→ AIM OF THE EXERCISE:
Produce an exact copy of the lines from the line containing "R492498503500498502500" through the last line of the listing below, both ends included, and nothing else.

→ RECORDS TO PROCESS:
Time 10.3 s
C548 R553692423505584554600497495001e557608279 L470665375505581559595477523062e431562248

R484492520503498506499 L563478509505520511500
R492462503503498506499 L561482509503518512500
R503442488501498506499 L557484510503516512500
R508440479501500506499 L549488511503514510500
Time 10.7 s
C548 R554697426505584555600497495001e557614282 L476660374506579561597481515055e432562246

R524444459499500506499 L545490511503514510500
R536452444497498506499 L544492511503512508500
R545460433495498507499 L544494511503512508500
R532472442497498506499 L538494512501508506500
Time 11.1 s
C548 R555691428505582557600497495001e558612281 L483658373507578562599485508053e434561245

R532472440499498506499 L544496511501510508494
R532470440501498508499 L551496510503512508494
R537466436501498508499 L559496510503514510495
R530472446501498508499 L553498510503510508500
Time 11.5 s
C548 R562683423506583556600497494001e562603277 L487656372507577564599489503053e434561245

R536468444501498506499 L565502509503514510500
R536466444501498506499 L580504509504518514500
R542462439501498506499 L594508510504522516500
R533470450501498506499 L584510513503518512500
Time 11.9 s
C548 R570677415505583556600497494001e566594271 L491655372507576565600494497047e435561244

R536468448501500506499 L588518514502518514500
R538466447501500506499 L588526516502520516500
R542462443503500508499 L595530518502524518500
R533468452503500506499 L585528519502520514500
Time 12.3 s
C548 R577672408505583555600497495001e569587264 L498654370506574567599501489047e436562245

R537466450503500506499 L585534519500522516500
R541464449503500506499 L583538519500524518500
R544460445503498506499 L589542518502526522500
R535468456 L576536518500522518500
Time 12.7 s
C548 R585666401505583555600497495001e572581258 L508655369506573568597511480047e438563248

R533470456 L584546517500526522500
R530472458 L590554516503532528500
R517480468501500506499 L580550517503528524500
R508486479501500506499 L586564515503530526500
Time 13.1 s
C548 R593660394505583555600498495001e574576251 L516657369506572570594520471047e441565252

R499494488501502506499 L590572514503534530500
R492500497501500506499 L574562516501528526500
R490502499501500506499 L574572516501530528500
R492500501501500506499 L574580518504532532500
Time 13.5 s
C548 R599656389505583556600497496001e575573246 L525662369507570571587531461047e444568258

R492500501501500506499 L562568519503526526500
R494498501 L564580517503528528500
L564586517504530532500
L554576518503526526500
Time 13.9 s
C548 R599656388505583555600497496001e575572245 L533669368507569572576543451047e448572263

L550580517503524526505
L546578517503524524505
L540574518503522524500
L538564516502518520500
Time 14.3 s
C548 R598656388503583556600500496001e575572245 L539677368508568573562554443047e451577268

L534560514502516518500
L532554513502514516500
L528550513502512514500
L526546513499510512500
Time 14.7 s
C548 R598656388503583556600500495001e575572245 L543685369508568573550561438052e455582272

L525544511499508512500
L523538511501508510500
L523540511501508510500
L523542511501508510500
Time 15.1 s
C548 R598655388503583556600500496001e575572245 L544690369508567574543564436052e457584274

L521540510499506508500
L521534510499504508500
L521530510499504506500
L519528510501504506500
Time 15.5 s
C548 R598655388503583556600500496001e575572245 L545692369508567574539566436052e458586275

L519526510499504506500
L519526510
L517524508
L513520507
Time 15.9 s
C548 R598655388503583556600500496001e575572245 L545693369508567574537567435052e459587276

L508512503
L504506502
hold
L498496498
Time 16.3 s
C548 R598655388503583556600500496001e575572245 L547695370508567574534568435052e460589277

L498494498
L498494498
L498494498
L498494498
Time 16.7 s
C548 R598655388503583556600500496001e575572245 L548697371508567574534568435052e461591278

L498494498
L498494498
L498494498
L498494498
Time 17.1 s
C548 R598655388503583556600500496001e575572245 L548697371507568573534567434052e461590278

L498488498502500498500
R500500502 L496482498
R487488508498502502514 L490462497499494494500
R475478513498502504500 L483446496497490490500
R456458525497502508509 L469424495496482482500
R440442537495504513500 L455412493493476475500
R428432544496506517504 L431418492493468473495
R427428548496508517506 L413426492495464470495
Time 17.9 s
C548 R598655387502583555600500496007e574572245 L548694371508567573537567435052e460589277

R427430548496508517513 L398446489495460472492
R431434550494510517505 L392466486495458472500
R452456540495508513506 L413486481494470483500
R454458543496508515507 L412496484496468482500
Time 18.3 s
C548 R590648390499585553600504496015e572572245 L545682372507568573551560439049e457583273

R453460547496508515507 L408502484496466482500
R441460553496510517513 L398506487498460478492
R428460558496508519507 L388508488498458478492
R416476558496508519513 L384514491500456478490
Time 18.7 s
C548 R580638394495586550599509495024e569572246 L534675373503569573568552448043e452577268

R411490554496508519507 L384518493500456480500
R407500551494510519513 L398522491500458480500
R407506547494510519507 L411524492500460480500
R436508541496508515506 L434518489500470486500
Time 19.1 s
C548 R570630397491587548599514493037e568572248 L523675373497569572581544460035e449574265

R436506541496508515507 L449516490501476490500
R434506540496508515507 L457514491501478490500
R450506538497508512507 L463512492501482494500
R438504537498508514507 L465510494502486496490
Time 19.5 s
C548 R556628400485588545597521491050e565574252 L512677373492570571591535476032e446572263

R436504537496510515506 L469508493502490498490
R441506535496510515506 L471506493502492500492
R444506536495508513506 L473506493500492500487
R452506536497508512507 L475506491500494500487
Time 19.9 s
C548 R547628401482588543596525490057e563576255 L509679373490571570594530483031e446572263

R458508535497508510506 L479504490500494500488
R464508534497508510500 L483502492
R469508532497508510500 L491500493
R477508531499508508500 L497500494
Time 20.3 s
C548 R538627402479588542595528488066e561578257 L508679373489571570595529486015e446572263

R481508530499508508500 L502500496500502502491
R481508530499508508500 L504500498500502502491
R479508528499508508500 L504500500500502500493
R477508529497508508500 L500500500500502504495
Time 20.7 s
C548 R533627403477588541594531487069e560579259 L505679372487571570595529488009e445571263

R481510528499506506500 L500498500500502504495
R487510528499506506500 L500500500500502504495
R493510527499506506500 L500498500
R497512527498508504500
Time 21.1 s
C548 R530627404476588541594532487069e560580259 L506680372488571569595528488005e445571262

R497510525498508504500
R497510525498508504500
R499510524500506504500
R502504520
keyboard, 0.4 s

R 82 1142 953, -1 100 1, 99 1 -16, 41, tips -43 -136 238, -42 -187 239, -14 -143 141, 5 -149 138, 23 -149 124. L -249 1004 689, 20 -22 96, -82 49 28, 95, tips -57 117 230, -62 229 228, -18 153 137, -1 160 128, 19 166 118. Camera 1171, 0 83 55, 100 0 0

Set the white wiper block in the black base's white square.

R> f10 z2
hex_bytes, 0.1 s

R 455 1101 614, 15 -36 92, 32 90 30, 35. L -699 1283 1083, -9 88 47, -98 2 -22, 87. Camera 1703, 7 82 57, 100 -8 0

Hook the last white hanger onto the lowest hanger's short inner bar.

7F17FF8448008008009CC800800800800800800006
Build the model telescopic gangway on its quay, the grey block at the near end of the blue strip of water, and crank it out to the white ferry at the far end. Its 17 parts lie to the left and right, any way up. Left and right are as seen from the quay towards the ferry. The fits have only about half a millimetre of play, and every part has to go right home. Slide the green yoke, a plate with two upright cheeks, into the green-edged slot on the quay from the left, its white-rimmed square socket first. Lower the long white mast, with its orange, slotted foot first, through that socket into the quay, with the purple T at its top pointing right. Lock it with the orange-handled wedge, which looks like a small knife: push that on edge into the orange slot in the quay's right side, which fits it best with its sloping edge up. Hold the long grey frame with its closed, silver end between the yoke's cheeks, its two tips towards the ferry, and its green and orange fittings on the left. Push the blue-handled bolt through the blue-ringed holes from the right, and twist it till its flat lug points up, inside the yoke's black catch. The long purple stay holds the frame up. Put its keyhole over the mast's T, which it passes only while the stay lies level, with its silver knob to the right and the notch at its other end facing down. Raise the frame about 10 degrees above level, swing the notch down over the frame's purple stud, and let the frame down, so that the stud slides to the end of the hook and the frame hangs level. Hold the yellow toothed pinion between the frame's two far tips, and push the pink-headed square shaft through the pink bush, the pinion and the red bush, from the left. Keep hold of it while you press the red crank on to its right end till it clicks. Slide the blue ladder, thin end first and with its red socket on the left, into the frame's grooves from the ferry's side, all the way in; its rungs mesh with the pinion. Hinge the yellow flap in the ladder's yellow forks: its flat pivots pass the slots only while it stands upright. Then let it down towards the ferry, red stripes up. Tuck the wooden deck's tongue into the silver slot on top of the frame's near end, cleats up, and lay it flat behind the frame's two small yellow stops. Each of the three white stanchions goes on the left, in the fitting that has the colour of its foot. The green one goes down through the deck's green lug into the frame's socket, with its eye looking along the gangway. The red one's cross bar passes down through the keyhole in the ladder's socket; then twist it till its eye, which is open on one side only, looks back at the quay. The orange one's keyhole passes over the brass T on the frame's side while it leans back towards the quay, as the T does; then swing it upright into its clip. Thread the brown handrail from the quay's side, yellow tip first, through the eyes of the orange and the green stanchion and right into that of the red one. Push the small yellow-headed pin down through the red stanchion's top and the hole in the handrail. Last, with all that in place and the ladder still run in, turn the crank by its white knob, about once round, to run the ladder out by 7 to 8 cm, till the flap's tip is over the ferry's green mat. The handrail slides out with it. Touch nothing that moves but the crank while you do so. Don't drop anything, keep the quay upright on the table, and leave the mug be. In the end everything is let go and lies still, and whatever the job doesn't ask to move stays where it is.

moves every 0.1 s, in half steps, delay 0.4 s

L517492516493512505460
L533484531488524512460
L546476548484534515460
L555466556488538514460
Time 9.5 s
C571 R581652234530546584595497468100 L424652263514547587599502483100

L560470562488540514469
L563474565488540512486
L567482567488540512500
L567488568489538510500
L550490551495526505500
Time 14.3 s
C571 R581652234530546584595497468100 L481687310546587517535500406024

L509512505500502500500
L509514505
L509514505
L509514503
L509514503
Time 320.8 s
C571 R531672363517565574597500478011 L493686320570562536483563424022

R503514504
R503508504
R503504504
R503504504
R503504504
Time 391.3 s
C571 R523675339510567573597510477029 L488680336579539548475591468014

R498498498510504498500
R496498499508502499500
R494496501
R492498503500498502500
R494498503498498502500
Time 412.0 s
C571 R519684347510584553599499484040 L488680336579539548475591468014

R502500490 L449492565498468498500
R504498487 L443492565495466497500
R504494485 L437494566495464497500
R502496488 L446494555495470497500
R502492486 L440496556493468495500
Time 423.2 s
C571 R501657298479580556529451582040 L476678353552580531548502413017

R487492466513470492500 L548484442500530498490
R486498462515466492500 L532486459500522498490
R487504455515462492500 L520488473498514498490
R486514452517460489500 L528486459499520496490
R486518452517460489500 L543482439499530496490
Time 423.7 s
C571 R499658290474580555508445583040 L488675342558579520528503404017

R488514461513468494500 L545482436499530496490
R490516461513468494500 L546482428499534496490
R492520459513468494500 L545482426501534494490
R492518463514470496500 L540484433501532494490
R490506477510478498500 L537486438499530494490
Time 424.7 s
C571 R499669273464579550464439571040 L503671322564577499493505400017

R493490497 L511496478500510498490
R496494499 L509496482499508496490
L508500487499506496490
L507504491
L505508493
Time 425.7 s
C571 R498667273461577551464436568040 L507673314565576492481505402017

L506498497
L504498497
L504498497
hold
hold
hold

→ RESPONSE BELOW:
R492498503500498502500
R494498503498498502500
Time 412.0 s
C571 R519684347510584553599499484040 L488680336579539548475591468014

R502500490 L449492565498468498500
R504498487 L443492565495466497500
R504494485 L437494566495464497500
R502496488 L446494555495470497500
R502492486 L440496556493468495500
Time 423.2 s
C571 R501657298479580556529451582040 L476678353552580531548502413017

R487492466513470492500 L548484442500530498490
R486498462515466492500 L532486459500522498490
R487504455515462492500 L520488473498514498490
R486514452517460489500 L528486459499520496490
R486518452517460489500 L543482439499530496490
Time 423.7 s
C571 R499658290474580555508445583040 L488675342558579520528503404017

R488514461513468494500 L545482436499530496490
R490516461513468494500 L546482428499534496490
R492520459513468494500 L545482426501534494490
R492518463514470496500 L540484433501532494490
R490506477510478498500 L537486438499530494490
Time 424.7 s
C571 R499669273464579550464439571040 L503671322564577499493505400017

R493490497 L511496478500510498490
R496494499 L509496482499508496490
L508500487499506496490
L507504491
L505508493
Time 425.7 s
C571 R498667273461577551464436568040 L507673314565576492481505402017

L506498497
L504498497
L504498497
hold
hold
hold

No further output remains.